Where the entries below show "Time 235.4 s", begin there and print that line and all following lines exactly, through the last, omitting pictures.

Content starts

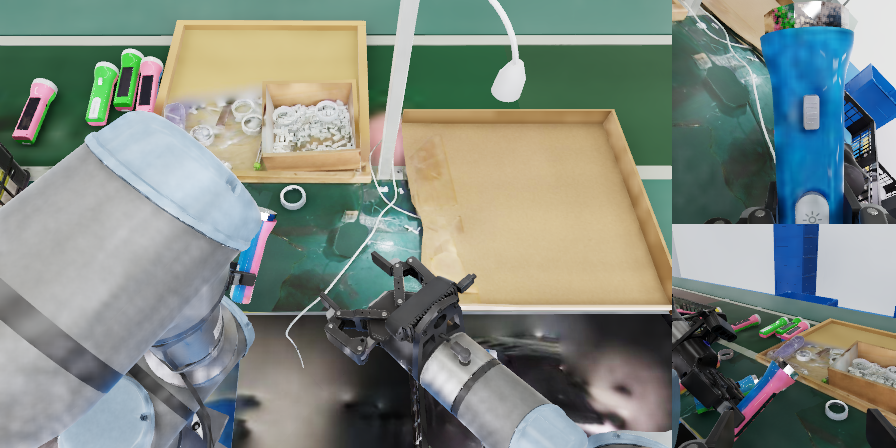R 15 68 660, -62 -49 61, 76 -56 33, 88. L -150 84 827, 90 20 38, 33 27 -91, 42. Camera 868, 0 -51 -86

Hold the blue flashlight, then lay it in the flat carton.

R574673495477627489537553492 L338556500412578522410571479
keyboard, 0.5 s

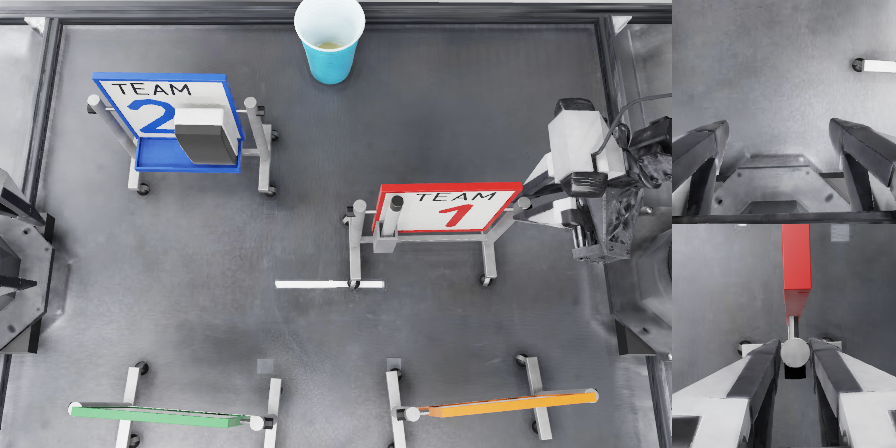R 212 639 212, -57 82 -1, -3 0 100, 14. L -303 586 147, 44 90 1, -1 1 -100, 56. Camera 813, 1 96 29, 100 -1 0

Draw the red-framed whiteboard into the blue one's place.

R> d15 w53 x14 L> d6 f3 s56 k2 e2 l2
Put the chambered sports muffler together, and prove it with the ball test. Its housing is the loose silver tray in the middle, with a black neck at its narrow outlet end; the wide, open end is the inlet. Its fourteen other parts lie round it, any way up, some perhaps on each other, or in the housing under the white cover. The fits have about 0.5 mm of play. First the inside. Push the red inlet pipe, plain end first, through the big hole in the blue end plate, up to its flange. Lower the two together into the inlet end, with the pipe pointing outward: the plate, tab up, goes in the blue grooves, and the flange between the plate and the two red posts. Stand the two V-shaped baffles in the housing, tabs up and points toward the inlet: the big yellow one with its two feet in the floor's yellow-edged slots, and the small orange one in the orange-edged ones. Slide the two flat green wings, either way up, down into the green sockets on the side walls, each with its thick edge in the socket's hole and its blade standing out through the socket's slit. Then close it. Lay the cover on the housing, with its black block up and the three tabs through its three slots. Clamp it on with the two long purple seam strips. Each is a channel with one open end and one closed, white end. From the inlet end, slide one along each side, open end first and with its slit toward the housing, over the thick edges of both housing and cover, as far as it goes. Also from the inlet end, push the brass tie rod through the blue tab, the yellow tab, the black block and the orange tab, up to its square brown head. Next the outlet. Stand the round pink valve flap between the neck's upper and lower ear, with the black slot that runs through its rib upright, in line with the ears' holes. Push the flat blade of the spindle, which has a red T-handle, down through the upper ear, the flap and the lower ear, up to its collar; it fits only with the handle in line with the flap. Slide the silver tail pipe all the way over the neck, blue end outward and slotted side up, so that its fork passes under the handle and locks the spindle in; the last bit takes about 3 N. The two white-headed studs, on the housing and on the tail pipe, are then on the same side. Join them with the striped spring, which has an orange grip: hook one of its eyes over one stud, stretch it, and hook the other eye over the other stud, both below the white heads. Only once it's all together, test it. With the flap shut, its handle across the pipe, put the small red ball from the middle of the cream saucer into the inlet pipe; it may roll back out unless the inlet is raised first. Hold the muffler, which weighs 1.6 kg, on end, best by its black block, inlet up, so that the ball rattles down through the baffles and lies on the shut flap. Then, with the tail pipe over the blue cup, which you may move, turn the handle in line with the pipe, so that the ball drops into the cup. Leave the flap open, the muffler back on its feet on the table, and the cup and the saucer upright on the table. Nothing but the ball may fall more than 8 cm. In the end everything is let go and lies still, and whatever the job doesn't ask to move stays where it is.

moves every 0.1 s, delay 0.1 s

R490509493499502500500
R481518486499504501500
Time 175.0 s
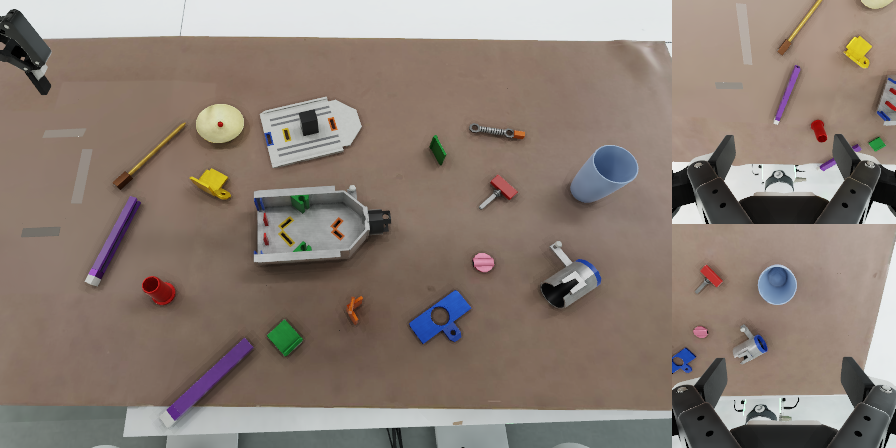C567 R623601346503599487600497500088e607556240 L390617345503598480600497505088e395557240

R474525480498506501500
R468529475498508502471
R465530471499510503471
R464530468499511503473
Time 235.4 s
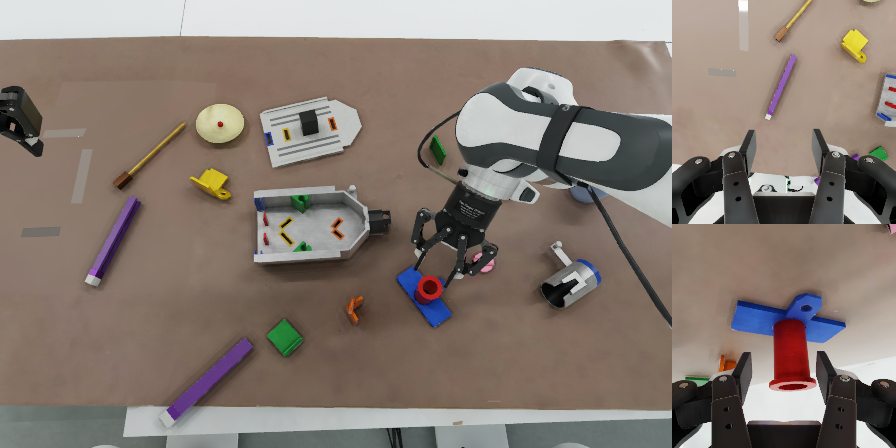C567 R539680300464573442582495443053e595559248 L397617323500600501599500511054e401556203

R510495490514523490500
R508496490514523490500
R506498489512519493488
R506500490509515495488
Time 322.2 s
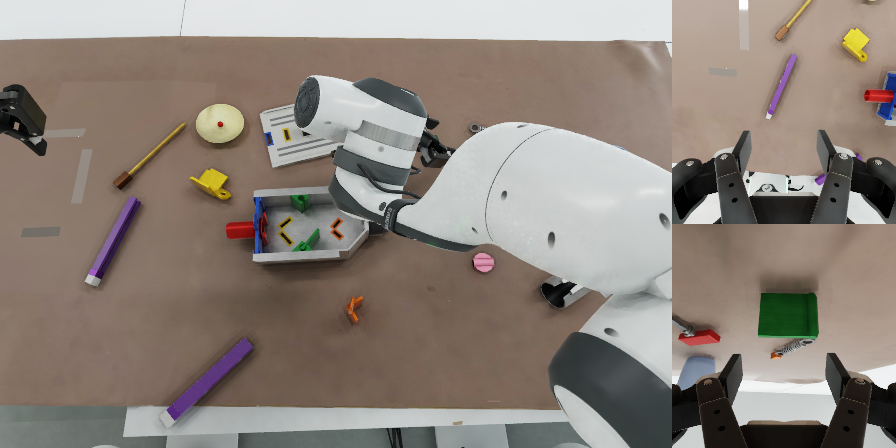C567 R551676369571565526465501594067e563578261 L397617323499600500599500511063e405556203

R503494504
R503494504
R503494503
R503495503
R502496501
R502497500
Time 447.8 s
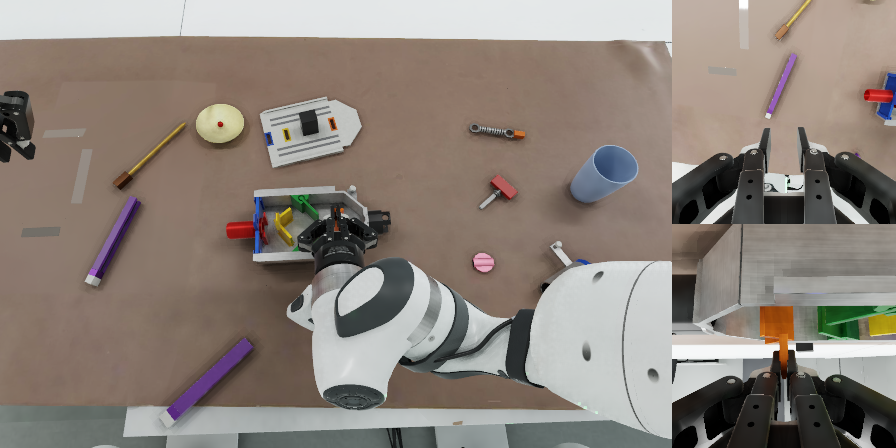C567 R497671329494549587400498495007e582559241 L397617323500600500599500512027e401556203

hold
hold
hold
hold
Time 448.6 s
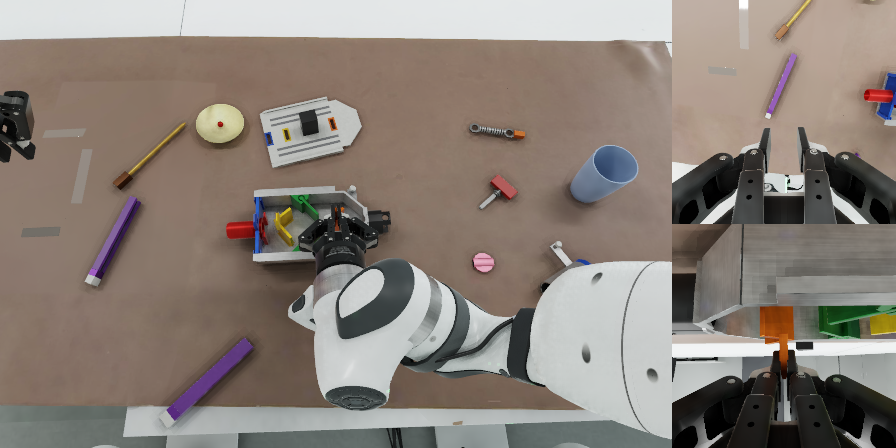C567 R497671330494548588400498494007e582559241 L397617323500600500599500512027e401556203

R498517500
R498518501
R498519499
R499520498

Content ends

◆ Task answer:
Time 235.4 s
C567 R539680300464573442582495443053e595559248 L397617323500600501599500511054e401556203

R510495490514523490500
R508496490514523490500
R506498489512519493488
R506500490509515495488
Time 322.2 s
C567 R551676369571565526465501594067e563578261 L397617323499600500599500511063e405556203

R503494504
R503494504
R503494503
R503495503
R502496501
R502497500
Time 447.8 s
C567 R497671329494549587400498495007e582559241 L397617323500600500599500512027e401556203

hold
hold
hold
hold
Time 448.6 s
C567 R497671330494548588400498494007e582559241 L397617323500600500599500512027e401556203

R498517500
R498518501
R498519499
R499520498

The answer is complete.